The crowd formed a semicircle around a fountain, with Deanna Uhler in the middle. They held candles, passing the flame silently from one person to the next. Queens University Chaplain Diane Mowrey gave a brief speech to end the ceremony.
“We carry the candles into the darkness, and the darkness will not overcome us,” she said.
The murmur of the fountain filled the quiet. Deanna blew out her candle. Around her, small flames began to disappear.
Lisa Rab is an associate editor for this magazine. Reach her at lisa.rab@charlottemagazine.com or on Twitter at @lisayrab.
What's happening to the kids?
Heroin hits high school-age teenagers in Ballantyne
In September 2013, Charlotte-Mecklenburg police officers arrested two teenagers for selling black-tar heroin from a house in south Charlotte.
According to the allegations outlined in court records, a 17-year-old former Ardrey Kell High School student was dealing from his house in the Raintree development. He worked with an 18-year-old girl who had recently graduated from Ardrey Kell and lived in Ballantyne.
Detectives found 29.3 grams of heroin in the boy’s single-story ranch home. He now faces 16 drug-related charges, including one that could lead to 18 to 23 years in prison. The girl faces nine drug charges. Both were free on bond and scheduled for trials in mid-February, after this article went to press.

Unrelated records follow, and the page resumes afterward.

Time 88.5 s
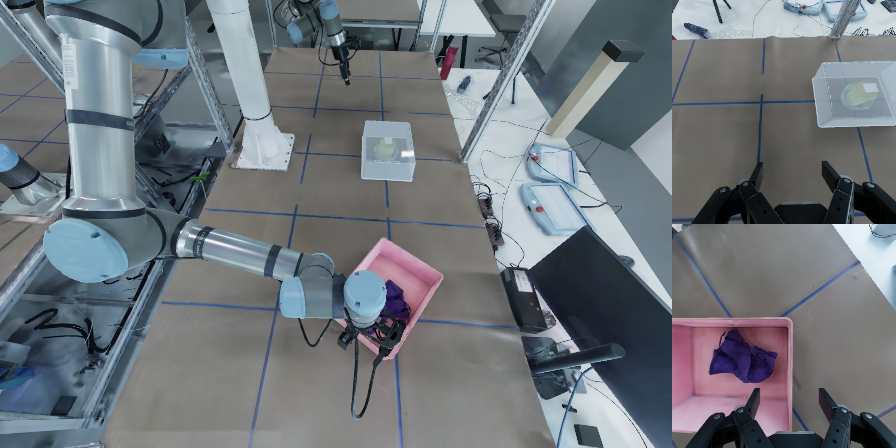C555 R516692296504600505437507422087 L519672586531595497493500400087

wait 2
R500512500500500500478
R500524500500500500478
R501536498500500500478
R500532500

One afternoon last fall, a printout of the boy’s mug shot sat on the desk of J.C. Herrera, the longtime school resource officer at Ardrey Kell. He remembers the alleged dealer, who attended the school for ninth and tenth grades, as a quiet kid. “He didn’t do that here,” Herrera says, referring to drugs. “He’s quiet.” Herrera says the girl, who moved to Charlotte from Florida, attended Ardrey Kell for only one year before graduating.
Students are now hearing rumors about the boy’s possible prison term, and they’re scared, Herrera says. “They’re starting to get the magnitude of it.”
Very little drug education is required in Charlotte-Mecklenburg high schools—just one semester of health for all four years. “That’s part of the problem,” says Deb Kaclik, director of arts, health, physical education, and pre-K-12 curriculum support programs for CMS.
At Ardrey Kell, Herrera teaches classes in health and law. He focuses on what he calls the “liability” of drugs. How much time would you get if you’re arrested and convicted? If you throw a party at your house and serve alcohol, will your parents get sued?
Kathleen Kane-Willis, director of the Illinois Consortium on Drug Policy at Roosevelt University in Chicago, recommends giving kids specific information about the consequences of individual drugs. Teenagers often don’t know how easily or quickly they can develop an addiction to heroin. Living in a wealthy neighborhood or attending good schools won’t protect them, either. Studies have shown that “more disposable income, more money in allowance leads to more drug use,” Kane-Willis says.
Last June, Lt. Nathan King of the Charlotte-Mecklenburg Police Department’s south Charlotte division began gathering data about the city’s heroin problem. In October, his team spoke to staffers at Ardrey Kell. They were trained to look for telltale signs of abuse—needles, foil, pieces of brightly colored balloons. They were warned about dealers targeting vulnerable kids. “We’re starting to see predatory sellers that are trying to get new clients,” King says.
His team has trained school nurses to look for track marks on students’ arms, and to keep a close eye on kids who are taking prescription painkillers.
His goal is to reach the kids who are still experimenting with heroin, snorting or smoking it, but haven’t started injecting it. If they become addicted, the problem becomes infinitely harder to solve.
“No one talks about heroin,” King says. “You barely have the conversation going on within society, let alone with the schools.” —L.R.